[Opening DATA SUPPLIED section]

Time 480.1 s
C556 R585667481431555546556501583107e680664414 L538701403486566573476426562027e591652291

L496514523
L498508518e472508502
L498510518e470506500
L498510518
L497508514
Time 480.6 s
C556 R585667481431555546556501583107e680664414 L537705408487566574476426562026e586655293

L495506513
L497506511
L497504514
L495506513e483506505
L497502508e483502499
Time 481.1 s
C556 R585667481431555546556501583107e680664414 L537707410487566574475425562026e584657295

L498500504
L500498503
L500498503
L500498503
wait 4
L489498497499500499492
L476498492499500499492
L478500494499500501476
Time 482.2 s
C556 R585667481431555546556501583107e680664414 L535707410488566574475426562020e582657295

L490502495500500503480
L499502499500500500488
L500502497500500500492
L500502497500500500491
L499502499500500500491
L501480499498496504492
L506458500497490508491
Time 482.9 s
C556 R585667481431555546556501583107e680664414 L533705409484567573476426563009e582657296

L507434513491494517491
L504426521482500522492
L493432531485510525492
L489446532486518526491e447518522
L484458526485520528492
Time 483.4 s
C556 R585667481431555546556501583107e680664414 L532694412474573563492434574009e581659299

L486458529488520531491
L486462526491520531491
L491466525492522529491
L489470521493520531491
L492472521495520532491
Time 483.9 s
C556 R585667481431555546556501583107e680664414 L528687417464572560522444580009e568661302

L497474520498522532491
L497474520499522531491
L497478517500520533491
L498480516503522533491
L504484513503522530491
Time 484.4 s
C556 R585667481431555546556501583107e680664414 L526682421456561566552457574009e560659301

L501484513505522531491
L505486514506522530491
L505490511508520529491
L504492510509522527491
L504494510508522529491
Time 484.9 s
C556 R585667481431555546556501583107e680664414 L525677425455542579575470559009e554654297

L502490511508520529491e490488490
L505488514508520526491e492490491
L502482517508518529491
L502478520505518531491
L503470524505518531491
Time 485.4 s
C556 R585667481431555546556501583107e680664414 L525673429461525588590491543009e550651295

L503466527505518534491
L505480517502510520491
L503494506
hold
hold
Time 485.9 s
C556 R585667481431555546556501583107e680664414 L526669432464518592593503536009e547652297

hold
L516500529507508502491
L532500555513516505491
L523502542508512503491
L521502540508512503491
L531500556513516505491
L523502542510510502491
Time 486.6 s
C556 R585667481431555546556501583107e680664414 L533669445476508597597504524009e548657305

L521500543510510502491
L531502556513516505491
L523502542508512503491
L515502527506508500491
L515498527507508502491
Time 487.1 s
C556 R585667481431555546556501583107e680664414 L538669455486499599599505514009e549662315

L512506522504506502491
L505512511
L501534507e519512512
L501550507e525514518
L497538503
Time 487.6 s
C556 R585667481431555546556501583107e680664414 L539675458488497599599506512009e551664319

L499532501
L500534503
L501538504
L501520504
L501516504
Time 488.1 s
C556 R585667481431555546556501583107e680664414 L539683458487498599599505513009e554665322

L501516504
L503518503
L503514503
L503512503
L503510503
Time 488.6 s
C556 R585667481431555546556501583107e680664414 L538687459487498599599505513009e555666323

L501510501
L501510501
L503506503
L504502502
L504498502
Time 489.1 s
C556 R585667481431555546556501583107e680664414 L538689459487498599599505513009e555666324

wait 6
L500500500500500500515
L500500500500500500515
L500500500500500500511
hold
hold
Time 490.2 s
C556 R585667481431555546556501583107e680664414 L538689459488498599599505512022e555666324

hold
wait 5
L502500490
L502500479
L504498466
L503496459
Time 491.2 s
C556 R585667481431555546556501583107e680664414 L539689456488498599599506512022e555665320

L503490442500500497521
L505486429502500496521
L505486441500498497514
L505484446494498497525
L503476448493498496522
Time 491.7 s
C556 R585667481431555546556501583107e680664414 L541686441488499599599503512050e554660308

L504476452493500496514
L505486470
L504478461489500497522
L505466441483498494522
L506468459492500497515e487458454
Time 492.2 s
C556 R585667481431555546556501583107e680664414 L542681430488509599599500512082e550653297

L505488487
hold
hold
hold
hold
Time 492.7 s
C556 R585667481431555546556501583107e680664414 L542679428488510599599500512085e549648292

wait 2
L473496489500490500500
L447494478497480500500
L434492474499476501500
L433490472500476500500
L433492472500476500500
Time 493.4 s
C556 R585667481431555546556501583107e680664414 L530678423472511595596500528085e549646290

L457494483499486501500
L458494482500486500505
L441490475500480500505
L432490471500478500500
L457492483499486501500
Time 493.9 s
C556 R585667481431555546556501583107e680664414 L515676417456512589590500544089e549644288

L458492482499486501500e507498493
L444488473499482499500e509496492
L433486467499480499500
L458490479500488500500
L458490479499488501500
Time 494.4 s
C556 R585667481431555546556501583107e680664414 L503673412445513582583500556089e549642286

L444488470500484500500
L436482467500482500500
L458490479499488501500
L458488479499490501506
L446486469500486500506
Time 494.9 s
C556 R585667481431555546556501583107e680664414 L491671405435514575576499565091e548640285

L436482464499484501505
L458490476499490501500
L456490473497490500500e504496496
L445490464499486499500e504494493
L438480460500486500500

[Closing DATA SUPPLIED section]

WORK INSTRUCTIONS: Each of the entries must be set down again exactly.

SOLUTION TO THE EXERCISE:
Time 480.1 s
C556 R585667481431555546556501583107e680664414 L538701403486566573476426562027e591652291

L496514523
L498508518e472508502
L498510518e470506500
L498510518
L497508514
Time 480.6 s
C556 R585667481431555546556501583107e680664414 L537705408487566574476426562026e586655293

L495506513
L497506511
L497504514
L495506513e483506505
L497502508e483502499
Time 481.1 s
C556 R585667481431555546556501583107e680664414 L537707410487566574475425562026e584657295

L498500504
L500498503
L500498503
L500498503
wait 4
L489498497499500499492
L476498492499500499492
L478500494499500501476
Time 482.2 s
C556 R585667481431555546556501583107e680664414 L535707410488566574475426562020e582657295

L490502495500500503480
L499502499500500500488
L500502497500500500492
L500502497500500500491
L499502499500500500491
L501480499498496504492
L506458500497490508491
Time 482.9 s
C556 R585667481431555546556501583107e680664414 L533705409484567573476426563009e582657296

L507434513491494517491
L504426521482500522492
L493432531485510525492
L489446532486518526491e447518522
L484458526485520528492
Time 483.4 s
C556 R585667481431555546556501583107e680664414 L532694412474573563492434574009e581659299

L486458529488520531491
L486462526491520531491
L491466525492522529491
L489470521493520531491
L492472521495520532491
Time 483.9 s
C556 R585667481431555546556501583107e680664414 L528687417464572560522444580009e568661302

L497474520498522532491
L497474520499522531491
L497478517500520533491
L498480516503522533491
L504484513503522530491
Time 484.4 s
C556 R585667481431555546556501583107e680664414 L526682421456561566552457574009e560659301

L501484513505522531491
L505486514506522530491
L505490511508520529491
L504492510509522527491
L504494510508522529491
Time 484.9 s
C556 R585667481431555546556501583107e680664414 L525677425455542579575470559009e554654297

L502490511508520529491e490488490
L505488514508520526491e492490491
L502482517508518529491
L502478520505518531491
L503470524505518531491
Time 485.4 s
C556 R585667481431555546556501583107e680664414 L525673429461525588590491543009e550651295

L503466527505518534491
L505480517502510520491
L503494506
hold
hold
Time 485.9 s
C556 R585667481431555546556501583107e680664414 L526669432464518592593503536009e547652297

hold
L516500529507508502491
L532500555513516505491
L523502542508512503491
L521502540508512503491
L531500556513516505491
L523502542510510502491
Time 486.6 s
C556 R585667481431555546556501583107e680664414 L533669445476508597597504524009e548657305

L521500543510510502491
L531502556513516505491
L523502542508512503491
L515502527506508500491
L515498527507508502491
Time 487.1 s
C556 R585667481431555546556501583107e680664414 L538669455486499599599505514009e549662315

L512506522504506502491
L505512511
L501534507e519512512
L501550507e525514518
L497538503
Time 487.6 s
C556 R585667481431555546556501583107e680664414 L539675458488497599599506512009e551664319

L499532501
L500534503
L501538504
L501520504
L501516504
Time 488.1 s
C556 R585667481431555546556501583107e680664414 L539683458487498599599505513009e554665322

L501516504
L503518503
L503514503
L503512503
L503510503
Time 488.6 s
C556 R585667481431555546556501583107e680664414 L538687459487498599599505513009e555666323

L501510501
L501510501
L503506503
L504502502
L504498502
Time 489.1 s
C556 R585667481431555546556501583107e680664414 L538689459487498599599505513009e555666324

wait 6
L500500500500500500515
L500500500500500500515
L500500500500500500511
hold
hold
Time 490.2 s
C556 R585667481431555546556501583107e680664414 L538689459488498599599505512022e555666324

hold
wait 5
L502500490
L502500479
L504498466
L503496459
Time 491.2 s
C556 R585667481431555546556501583107e680664414 L539689456488498599599506512022e555665320

L503490442500500497521
L505486429502500496521
L505486441500498497514
L505484446494498497525
L503476448493498496522
Time 491.7 s
C556 R585667481431555546556501583107e680664414 L541686441488499599599503512050e554660308

L504476452493500496514
L505486470
L504478461489500497522
L505466441483498494522
L506468459492500497515e487458454
Time 492.2 s
C556 R585667481431555546556501583107e680664414 L542681430488509599599500512082e550653297

L505488487
hold
hold
hold
hold
Time 492.7 s
C556 R585667481431555546556501583107e680664414 L542679428488510599599500512085e549648292

wait 2
L473496489500490500500
L447494478497480500500
L434492474499476501500
L433490472500476500500
L433492472500476500500
Time 493.4 s
C556 R585667481431555546556501583107e680664414 L530678423472511595596500528085e549646290

L457494483499486501500
L458494482500486500505
L441490475500480500505
L432490471500478500500
L457492483499486501500
Time 493.9 s
C556 R585667481431555546556501583107e680664414 L515676417456512589590500544089e549644288

L458492482499486501500e507498493
L444488473499482499500e509496492
L433486467499480499500
L458490479500488500500
L458490479499488501500
Time 494.4 s
C556 R585667481431555546556501583107e680664414 L503673412445513582583500556089e549642286

L444488470500484500500
L436482467500482500500
L458490479499488501500
L458488479499490501506
L446486469500486500506
Time 494.9 s
C556 R585667481431555546556501583107e680664414 L491671405435514575576499565091e548640285

L436482464499484501505
L458490476499490501500
L456490473497490500500e504496496
L445490464499486499500e504494493
L438480460500486500500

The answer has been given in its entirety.